FEMMES, JE VOUS HAIS ! (le Coran et ces dames)

          Il y a sur cette terre, environ 1 milliard de musulmans – soit logiquement la moitié de femmes. Que dit le Coran de nos adorables moitiés ?

 Aux origines : le messianisme judéo-essénien

           Pour son époque l’Ancien Testament n’est pas particulièrement misogyne, il donne même parfois aux femmes une place qu’elles n’avaient pas chez les peuples voisins.

           Mais à partir de l’exil (- 586), on voit apparaître en Israël un messianisme de plus en plus exacerbé, combiné à partir du II° siècle avant J.C. avec un gnosticisme de plus en plus affirmé.

           Messianisme : c’est l’attente d’un Messie charismatique et belliqueux, qui prendra la tête d’une guerre d’extermination contre tous les ennemis d’Israël.

          Gnosticisme : c’est un courant philosophique qui sépare l’univers en deux sphères, celle du bien (les Fils de Lumière) et celle du mal (les Fils des Ténèbres).

           Les manuscrits trouvés sur les rives de la Mer Morte datent du tournant du 1° millénaire. On y lit des perles, comme : « La perversion du cœur des femmes éloigne les humbles de Dieu, égare les humains dans un fossé et les séduit par leurs flatteries. (1) Au roi elles enlèvent sa gloire, au brave sa force, au pauvre le soutien dans sa pauvreté. » (2)

          Ầ cette époque, était donc répandue en Israël une idéologie selon laquelle la femme, par nature, détourne l’homme de sa mission.

          Pourquoi ? Parce qu’ici-bas les Fils de Lumière (nous) sont engagés dans une guerre sans merci, totale, contre les Fils des Ténèbres (eux). Dans ce climat totalitaire, la séduction féminine empêche le fanatique d’être entièrement investi dans la seule chose qui compte, son combat pour le triomphe de la cause du Bien (nous).

          Séductrice, la femme représente pour l’homme (et donc pour la communauté des combattants) un danger mortel.

          Séduction (tentation), en arabe, se dit fîtna.

           On retrouve cette misogynie dans le Talmud, écrit juif rabbinique écrit cinq siècles plus tard. « Le Talmud est résolument misogyne… La femme n’est pas digne de témoigner (pas plus que le fou ou l’enfant).

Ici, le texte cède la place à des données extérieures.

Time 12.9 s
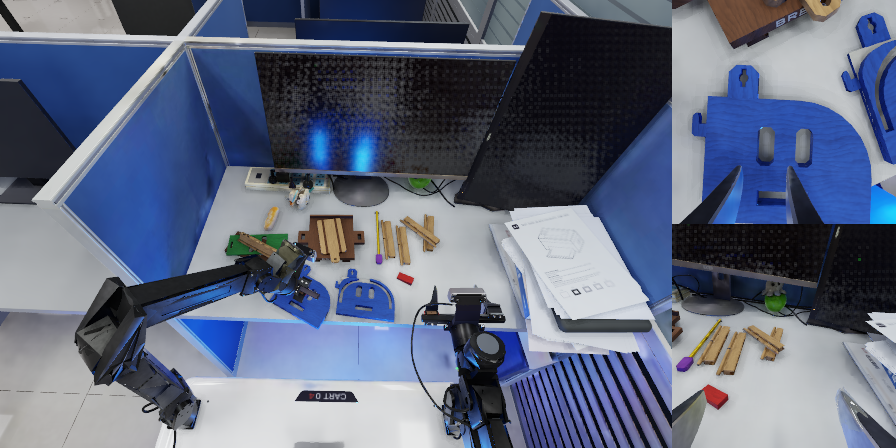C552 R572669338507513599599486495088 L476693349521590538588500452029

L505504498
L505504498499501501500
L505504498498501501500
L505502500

Le mariage est un acte d’achat, et la femme appartient à son mari sans pouvoir, contrairement à lui, dissoudre cette union. » (3)

           Retenons de cela qu’un fort courant juif, d’origine essénienne et qui s’épanouit dans le judaïsme rabbinique, voyait dans le monde la scène d’un combat apocalyptique entre le bien et le mal. Guerre totale : ne survivront que ceux dont les armes ne seront ni polluées, ni alourdies par une quelconque tentation.

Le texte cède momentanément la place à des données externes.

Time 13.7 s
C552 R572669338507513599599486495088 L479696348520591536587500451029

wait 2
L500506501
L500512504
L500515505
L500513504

          Prêt à se sacrifier pour le retour du Messie, le fanatique ne doit être retenu ou empêché par rien.

 Le Coran, un texte d’inspiration judéo-chrétienne

           La recherche contemporaine a mis en évidence un fait que les érudits musulmans peinent à reconnaître : le Coran est entièrement d’inspiration juive et nazôréenne. (4)

          Juive, et pas n’importe quel judaïsme : le judaïsme rabbinique du VII° siècle, c’est-à-dire talmudique.

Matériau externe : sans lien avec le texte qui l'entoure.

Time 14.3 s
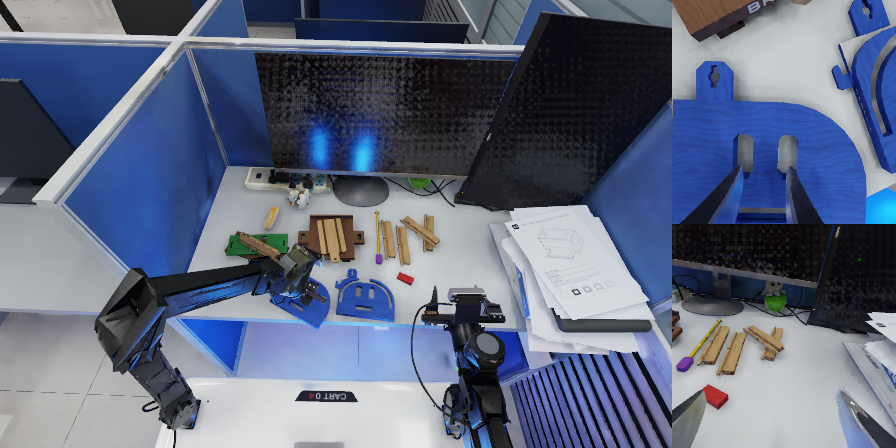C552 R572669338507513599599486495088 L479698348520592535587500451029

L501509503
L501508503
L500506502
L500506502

          Nazôréenne : cette secte judéo-chrétienne, qui sort lentement de l’oubli, E.M. Gallez l’appelle à juste titre un judéonazôréisme (5). C’est-à-dire un judéo-christianisme particulier, à la fois messianique et fortement teinté de gnosticisme.

           On ne peut pas comprendre le Coran si l’on oublie qu’il part en guerre d’une part contre les musrikûn, ceux qui associent d’autres dieux au Dieu unique (les idolâtres et les chrétiens). Et d’autre part contre les kafirûn, ceux qui « recouvrent » Dieu par leurs infidélités à sa Loi (les juifs).

          Dans l’optique talmudique aussi bien que nazôréenne reprises par le Coran, le salut du monde est en jeu : il y a d’un côté le « parti d’Allah », hizb Llah, qui doit tout sacrifier au Chemin d’Allah, sabîl Llah. Et de l’autre le « parti de Satan », hizb saytân formé par les ennemis d’Allah.

          L’homme musulman est un mukallaf, un chargé de mission, réquisitionné par Allah : tout doit être sacrifié à cette cause.

 Les femmes, obstacles à la cause

          Dans cette optique totalitaire seule compte l’Umma, la communauté des croyants : l’individu ne compte pas.

          Or, à cause de leur maternité les femmes ont l’esprit tourné vers la vie qu’elles créent autour d’elles, d’où cette prescription du Coran : « Vos femmes et vos enfants sont pour vous des ennemis. Prenez-y garde ! Vos biens et vos enfants ne sont qu’une tentation – fîtna » (6).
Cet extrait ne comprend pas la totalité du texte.